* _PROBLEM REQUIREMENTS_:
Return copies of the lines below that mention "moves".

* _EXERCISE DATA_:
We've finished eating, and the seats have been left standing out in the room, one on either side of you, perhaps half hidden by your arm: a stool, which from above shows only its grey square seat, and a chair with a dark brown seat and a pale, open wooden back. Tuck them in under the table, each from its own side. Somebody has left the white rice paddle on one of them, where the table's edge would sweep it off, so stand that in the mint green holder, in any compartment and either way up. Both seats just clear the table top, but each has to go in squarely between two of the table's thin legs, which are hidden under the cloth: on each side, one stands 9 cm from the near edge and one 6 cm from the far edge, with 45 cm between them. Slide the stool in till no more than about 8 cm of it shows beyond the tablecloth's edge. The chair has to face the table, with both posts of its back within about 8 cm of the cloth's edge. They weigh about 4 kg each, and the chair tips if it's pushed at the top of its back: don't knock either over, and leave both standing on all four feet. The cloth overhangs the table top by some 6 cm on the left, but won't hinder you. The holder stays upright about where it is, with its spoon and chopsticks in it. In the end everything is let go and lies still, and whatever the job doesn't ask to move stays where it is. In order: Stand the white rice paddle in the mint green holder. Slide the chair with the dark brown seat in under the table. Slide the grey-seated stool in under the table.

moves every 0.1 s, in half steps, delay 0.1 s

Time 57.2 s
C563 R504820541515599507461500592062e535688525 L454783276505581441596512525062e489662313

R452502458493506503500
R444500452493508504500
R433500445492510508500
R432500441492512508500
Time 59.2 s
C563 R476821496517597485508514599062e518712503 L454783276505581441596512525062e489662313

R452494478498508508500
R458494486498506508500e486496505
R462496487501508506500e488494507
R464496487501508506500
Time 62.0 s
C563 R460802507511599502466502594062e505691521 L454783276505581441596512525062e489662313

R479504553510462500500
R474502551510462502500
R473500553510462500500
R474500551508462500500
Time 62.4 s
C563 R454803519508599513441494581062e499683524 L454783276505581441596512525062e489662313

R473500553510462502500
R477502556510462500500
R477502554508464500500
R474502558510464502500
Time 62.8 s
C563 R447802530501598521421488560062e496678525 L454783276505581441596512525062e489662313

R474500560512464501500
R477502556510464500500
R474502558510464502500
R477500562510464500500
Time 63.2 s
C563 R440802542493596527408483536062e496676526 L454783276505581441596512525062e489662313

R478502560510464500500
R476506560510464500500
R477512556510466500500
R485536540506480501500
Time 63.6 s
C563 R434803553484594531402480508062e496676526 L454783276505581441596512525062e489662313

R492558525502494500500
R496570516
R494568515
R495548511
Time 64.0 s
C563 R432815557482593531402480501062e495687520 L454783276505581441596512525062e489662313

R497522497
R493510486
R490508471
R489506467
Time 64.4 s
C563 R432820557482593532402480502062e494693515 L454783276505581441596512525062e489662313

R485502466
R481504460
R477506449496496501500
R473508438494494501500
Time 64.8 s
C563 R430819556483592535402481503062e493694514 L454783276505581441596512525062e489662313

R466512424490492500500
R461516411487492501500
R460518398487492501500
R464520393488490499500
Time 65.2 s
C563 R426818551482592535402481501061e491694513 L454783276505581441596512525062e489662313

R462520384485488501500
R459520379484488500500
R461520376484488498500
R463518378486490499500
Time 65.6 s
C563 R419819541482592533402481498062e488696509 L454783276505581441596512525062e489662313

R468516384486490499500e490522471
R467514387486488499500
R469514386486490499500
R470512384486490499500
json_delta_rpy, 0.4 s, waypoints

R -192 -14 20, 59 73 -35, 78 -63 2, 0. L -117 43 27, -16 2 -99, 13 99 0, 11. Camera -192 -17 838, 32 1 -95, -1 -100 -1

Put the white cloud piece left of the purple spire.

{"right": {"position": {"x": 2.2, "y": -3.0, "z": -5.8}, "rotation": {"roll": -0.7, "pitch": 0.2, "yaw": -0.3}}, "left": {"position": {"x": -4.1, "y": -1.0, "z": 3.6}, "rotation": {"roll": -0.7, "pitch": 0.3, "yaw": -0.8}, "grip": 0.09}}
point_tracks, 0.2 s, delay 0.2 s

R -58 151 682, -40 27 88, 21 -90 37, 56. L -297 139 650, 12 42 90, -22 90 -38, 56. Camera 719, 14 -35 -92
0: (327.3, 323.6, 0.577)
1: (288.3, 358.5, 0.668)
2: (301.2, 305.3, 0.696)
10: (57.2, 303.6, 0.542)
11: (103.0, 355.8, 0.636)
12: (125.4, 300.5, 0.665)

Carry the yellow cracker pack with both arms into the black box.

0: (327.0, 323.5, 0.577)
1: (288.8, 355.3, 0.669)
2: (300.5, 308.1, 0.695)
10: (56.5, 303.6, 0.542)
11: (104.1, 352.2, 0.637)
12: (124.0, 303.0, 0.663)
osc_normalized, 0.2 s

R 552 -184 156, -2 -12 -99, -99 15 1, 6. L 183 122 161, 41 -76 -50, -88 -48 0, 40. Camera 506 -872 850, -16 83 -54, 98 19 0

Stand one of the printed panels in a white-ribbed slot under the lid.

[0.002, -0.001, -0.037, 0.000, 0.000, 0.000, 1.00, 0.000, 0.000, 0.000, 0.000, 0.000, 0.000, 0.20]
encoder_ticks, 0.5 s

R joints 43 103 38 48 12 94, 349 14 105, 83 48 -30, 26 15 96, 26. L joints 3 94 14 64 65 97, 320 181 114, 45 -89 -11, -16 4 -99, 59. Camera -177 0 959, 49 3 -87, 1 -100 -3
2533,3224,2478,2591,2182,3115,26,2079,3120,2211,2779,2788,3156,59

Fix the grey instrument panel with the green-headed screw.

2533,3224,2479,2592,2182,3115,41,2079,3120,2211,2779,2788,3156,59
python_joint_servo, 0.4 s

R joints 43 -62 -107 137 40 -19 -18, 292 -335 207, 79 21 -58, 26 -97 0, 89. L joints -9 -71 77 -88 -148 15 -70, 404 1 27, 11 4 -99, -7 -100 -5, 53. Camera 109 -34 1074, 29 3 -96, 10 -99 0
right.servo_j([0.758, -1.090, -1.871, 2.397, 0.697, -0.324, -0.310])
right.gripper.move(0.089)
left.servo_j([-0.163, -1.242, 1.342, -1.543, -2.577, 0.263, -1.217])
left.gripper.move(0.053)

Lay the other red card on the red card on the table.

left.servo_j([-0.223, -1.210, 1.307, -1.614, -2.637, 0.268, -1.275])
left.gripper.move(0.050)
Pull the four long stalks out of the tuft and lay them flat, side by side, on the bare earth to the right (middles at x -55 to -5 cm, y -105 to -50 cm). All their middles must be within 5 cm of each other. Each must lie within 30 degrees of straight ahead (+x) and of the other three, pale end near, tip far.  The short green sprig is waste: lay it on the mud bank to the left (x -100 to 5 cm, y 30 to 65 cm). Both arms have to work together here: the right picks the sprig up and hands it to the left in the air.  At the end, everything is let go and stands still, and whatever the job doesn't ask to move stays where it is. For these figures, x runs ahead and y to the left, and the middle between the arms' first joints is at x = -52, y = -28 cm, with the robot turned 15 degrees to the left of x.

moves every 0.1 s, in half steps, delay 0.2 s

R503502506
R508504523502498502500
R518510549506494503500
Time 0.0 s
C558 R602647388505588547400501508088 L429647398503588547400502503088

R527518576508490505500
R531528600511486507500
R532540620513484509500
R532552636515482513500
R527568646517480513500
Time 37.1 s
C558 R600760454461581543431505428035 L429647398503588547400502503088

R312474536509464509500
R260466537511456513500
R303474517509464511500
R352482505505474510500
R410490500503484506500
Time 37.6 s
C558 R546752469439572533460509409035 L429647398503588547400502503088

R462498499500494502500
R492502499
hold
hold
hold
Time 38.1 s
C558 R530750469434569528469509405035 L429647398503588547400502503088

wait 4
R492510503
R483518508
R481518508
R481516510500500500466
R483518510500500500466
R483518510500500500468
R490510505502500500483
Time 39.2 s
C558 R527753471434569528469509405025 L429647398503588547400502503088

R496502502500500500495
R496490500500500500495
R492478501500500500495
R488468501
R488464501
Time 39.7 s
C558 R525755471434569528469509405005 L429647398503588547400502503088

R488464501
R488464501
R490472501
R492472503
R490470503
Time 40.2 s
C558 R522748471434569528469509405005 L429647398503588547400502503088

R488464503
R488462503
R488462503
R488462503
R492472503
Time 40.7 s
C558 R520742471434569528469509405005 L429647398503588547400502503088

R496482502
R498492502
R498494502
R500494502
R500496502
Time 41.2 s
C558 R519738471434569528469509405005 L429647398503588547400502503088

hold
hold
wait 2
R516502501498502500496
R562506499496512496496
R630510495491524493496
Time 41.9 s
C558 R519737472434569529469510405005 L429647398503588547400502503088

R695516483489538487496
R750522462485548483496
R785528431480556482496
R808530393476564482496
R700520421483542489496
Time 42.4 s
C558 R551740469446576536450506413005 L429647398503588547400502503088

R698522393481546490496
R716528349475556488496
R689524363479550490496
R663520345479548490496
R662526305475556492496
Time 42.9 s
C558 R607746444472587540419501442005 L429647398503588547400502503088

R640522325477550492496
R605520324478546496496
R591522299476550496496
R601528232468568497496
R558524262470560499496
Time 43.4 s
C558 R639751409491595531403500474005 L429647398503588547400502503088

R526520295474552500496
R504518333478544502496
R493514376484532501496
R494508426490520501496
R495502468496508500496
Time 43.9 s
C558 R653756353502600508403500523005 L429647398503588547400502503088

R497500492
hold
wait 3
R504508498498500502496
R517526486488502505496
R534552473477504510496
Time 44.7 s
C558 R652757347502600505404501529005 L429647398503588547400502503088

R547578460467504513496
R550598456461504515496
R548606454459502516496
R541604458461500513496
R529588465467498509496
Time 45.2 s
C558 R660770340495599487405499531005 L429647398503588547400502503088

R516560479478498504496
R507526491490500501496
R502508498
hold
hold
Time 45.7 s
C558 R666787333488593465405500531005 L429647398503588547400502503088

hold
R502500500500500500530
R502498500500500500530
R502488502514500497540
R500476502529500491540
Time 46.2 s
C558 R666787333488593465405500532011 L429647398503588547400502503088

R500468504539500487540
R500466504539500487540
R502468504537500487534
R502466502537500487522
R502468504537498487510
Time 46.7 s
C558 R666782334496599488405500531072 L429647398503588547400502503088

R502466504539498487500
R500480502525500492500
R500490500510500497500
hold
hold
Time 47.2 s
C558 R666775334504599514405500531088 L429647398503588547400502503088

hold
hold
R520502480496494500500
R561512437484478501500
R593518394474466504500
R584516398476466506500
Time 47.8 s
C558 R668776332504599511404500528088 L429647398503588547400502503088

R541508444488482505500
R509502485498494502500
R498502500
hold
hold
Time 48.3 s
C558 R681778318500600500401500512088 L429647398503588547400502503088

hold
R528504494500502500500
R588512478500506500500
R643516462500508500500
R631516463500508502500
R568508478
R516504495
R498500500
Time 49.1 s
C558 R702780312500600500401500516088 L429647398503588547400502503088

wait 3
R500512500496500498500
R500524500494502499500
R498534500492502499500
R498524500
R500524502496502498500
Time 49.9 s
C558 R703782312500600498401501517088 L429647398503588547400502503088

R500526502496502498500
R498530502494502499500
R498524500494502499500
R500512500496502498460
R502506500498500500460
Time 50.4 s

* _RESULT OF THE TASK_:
moves every 0.1 s, in half steps, delay 0.1 s
moves every 0.1 s, in half steps, delay 0.2 s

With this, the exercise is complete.